Looking ahead at what’s in store this week,we only have one medical appointment scheduled.
Just the one? Well maybe. We do have another checkup coming up with Dr P but that’s usually scheduled on the fly because he’s such a busy little bee. But for now, it’s just the one and it was today.
This morning we headed back out to the hospital clinic to see the plastics nurse. She had tended to my wounds and scars last week after our checkup with Dr A, my plastic and reconstructive surgeon. Dr A does the once over and the nurse, D, does the clean up and dispenses advice on what we should be doing at home.
She removed the steri-strips from my neck and inspected my neck dissection scar. It’s quite pink and healing well. (She said she was a bit worried about it last week – something she didn’t mention at the time – but it looks much better this week.) No need to replace the steri-strips, just to clean the stickiness from the old dressings. That means it’s time to start massaging the scar to help it heal nicely. You put a little bio-oil on the wound, nurse D said, and rub in a circular motion like you would massage out a knot in a muscle. Ten minutes each time, two times a day, for three months. For three months because that is when the scar tissue is forming and the massaging helps the tissue to heal flatter, more attractively. I can press quite hard on the scar tissue over the bone (or rather titanium plate, as that is what you feel when you press my jaw) but I should press more lightly on the other areas which aren’t so supported.
She also removed the steri-strips from my left leg and inspected my fibulectomy scar. Some parts of the wound are only now healing over and she had to pull carefully in parts as scab came away with the steri-strip and the wound was a little oozy, to use her word. With a cotton bud dipped in saline, she cleaned the entire wound, which stretches from close to my knee almost to my ankle. She applied betadine along the wound and stuck on half a dozen steri-strips to hold it all together. We can just apply betadine each day, D said, and that will help it heal.

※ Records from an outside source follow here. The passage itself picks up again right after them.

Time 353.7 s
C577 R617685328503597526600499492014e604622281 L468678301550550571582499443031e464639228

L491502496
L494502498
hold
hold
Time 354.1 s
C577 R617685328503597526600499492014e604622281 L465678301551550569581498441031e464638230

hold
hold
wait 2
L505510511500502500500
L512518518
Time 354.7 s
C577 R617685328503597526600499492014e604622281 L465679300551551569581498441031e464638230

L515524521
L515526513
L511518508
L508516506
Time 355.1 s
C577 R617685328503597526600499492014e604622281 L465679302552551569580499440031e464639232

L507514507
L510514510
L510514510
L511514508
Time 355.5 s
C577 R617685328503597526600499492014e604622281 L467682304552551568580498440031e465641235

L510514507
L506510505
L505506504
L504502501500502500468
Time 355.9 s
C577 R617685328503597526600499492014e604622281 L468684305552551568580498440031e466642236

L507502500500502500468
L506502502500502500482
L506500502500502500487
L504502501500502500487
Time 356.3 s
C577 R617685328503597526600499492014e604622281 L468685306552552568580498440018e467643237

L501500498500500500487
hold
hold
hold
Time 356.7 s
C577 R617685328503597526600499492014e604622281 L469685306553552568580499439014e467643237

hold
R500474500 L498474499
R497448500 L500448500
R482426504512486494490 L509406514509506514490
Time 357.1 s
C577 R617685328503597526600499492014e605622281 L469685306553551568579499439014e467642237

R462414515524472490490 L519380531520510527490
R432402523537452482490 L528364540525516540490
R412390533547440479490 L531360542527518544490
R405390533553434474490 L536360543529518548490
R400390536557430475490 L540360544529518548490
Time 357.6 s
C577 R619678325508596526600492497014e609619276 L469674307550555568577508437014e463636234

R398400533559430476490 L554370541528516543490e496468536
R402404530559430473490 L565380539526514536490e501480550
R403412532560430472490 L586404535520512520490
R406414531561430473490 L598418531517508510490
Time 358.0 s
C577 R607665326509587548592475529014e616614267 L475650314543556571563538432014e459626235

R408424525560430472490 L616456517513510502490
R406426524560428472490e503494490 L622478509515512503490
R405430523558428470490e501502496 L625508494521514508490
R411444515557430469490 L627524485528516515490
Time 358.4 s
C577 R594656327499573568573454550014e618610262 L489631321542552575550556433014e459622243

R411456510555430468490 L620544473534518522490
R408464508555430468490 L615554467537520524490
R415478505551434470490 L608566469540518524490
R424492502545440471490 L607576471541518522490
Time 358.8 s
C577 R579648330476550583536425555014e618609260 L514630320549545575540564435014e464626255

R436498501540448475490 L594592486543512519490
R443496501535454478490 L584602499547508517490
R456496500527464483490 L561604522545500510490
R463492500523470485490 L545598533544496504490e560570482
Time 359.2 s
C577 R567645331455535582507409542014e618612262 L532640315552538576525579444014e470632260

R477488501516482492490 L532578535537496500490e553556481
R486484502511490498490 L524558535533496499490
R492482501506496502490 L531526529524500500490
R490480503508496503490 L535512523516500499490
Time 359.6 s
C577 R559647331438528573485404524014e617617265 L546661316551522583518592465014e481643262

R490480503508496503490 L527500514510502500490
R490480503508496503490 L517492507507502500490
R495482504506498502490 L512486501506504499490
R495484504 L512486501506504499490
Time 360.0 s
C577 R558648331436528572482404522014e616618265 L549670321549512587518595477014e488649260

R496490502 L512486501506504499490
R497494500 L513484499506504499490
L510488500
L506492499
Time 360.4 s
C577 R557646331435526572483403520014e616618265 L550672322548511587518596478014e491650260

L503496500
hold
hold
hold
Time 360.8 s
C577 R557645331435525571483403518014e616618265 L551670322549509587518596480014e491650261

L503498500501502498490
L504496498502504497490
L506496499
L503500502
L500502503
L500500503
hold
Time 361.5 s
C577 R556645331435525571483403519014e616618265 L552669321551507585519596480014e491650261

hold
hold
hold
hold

And of course, as expected, she went at my tracheostomy wound again with the silver nitrate (which I think I called liquid nitrogen last time because we couldn’t quite remember the name). This time it stung. Very much so. That’s good because I may be getting more feeling back in my neck but, until the stinging subsided, I would happily have reverted to a bit more numbness. There is still a fair bit of granulation tissue and that’s not good. Certainly it’s not what you want aesthetically. Nurse D gave Darren two sticks of silver nitrate and showed him to prepare them and use them to best effect to torture me with at home. Did I say torture? That’s once on Wednesday and once on Friday and then her turn again next Monday when we return to see her and Dr A again.
What does this have to do with chocolates, you ask? Well, glad you did as I hadn’t worked out quite how to segue into the second part of this post.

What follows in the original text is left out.